Plaintiffs move for the entry of a final judgment under Rule 54(b) regarding the dismissal of their claims against Defendants Luzerne County and Gregory Skrepenak. The parties do not dispute that the dismissal order was the ultimate disposition of those claims. The only remaining question is whether there is any just reason for delay, and thus an examination of the Rule 54(b) factors is required.
A. Relationship Between Adjudicated and Unadjudicated Claims
The relationship between the adjudicated and unadjudicated claims in this case does not provide any definitive guidance on whether to grant the motion. Generally, Rule 54(b) certification is disfavored where the adjudicated and unadjudicated claims share the same legal issues or evidence. See, e.g., Gerardi v. Pelullo, 16 F.3d 1363, 1372 (3d Cir. 1994) (reversing Rule 54(b) certification because "the facts underlying the [certified] claim . . . may be intertwined with the remaining issues"); Ortho-McNeil, 2007 WL 1814080, at *3 (denying Rule 54(b) certification where the parties, legal issues, and factual issues in claims were similar).Here, Defendants point out that the legal and factual issues in the claim against Luzerne County and Mr. Skrepenak are very similar to the issues in the remaining claims. However, the claim involves different parties and there would be no overlap of evidence because the appellate review would solely examine the sufficiency of the complaint.Thus, this factor is neutral and not dispositive.
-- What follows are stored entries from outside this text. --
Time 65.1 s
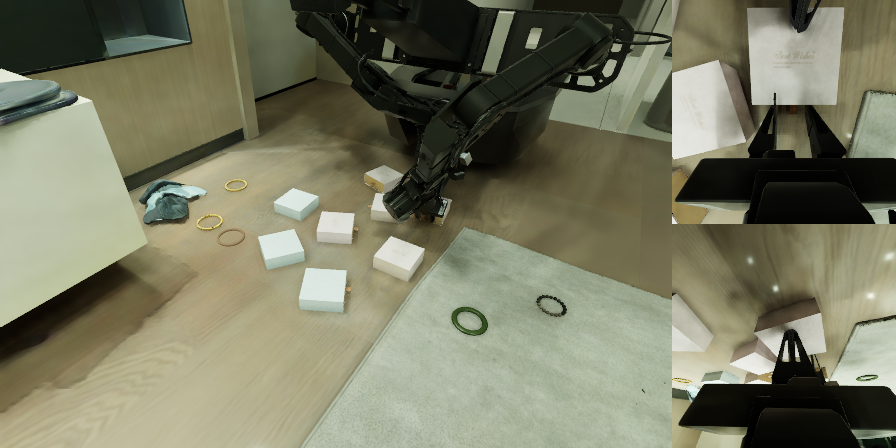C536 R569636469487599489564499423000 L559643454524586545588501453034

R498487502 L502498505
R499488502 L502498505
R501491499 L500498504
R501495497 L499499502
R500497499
B. Possible Mooting in Future
Neither party suggests that there may be possible mooting in the future. Therefore, this factor does not form the basis for a just reason for delay.
C. Possible Redundant Review
Neither party suggests that there may be redundant review.Therefore, this factor does not form the basis for a just reason for delay.
D. Possible Set-Offs Against Judgment
The possibility of set-offs here suggests that delay of review is appropriate. Plaintiffs point out that the other Defendants may be entitled to a set-off against any judgment entered against the County or Mr. Skrepenak if the appellate court reverses the dismissal of the claims against those Defendants. Plaintiffs misconstrue this factor as weighing in their favor, but "the presence of a [claim or] counterclaim, which could result in a set-off against any amounts due and owing to the plaintiff, weighs heavily against the grant of 54(b) certification." Allis-Chalmers, 521 F.2d at 366. Thus, this factor indicates that there is just reason for delay.
E. Miscellaneous Factors
Concerns regarding delay and impact on the remaining claims caution against entering a final judgment as to the dismissal order. First, allowing piecemeal appellate review would extend the duration of this already lengthy litigation. Second, Defendants point out that appellate review of the dismissal order may sabotage the pending proposed class-wide settlement. There is a "strong judicial policy in favor of class action settlement," Ehrheart v. Verizon Wireless, 609 F.3d 590, 595 (3d Cir. 2010), and I find that this policy outweighs any need for immediate appeal of the dismissal order. Plaintiffs claim that Rule 54(b) certification would only threaten certain terms of the proposed settlement involving the County and Mr. Skrepenak, and those terms could be removed from the settlement. The proposed settlement was the product of great effort and negotiation, however, and it is possible that interference with any part of it could jeopardize the whole. Therefore, this factor weighs heavily in favor of denying Plaintiffs' motion.
A review of the Rule 54(b) factors makes it clear that there are just reasons to delay review of the dismissal order. There is a possibility that there could be a set-off against any judgment against the County. More importantly, immediate review of the order is counter to judicial interests in preventing protracted litigation, promoting settlement, and avoiding piecemeal review. Based on this, certification of the dismissal order as final under Rule 54(b) is inappropriate.
For the reasons discussed above, Plaintiffs' Motion for Entry of Final Judgment will be denied. An appropriate Order follows.